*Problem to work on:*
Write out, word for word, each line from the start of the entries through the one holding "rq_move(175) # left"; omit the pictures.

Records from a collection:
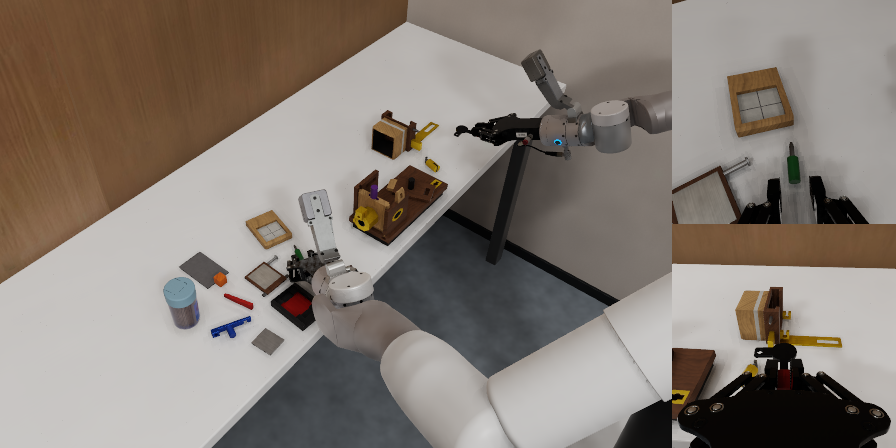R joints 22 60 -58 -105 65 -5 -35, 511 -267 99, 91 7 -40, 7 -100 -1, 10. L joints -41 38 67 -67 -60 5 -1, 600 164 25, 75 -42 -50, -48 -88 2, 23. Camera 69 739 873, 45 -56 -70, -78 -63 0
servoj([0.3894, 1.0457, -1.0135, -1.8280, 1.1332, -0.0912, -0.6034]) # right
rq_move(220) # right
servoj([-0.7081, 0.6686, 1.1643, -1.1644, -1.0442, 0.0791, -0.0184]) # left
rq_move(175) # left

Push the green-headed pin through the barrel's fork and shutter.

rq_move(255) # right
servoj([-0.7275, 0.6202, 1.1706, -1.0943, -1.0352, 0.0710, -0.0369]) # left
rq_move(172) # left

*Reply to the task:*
R joints 22 60 -58 -105 65 -5 -35, 511 -267 99, 91 7 -40, 7 -100 -1, 10. L joints -41 38 67 -67 -60 5 -1, 600 164 25, 75 -42 -50, -48 -88 2, 23. Camera 69 739 873, 45 -56 -70, -78 -63 0
servoj([0.3894, 1.0457, -1.0135, -1.8280, 1.1332, -0.0912, -0.6034]) # right
rq_move(220) # right
servoj([-0.7081, 0.6686, 1.1643, -1.1644, -1.0442, 0.0791, -0.0184]) # left
rq_move(175) # left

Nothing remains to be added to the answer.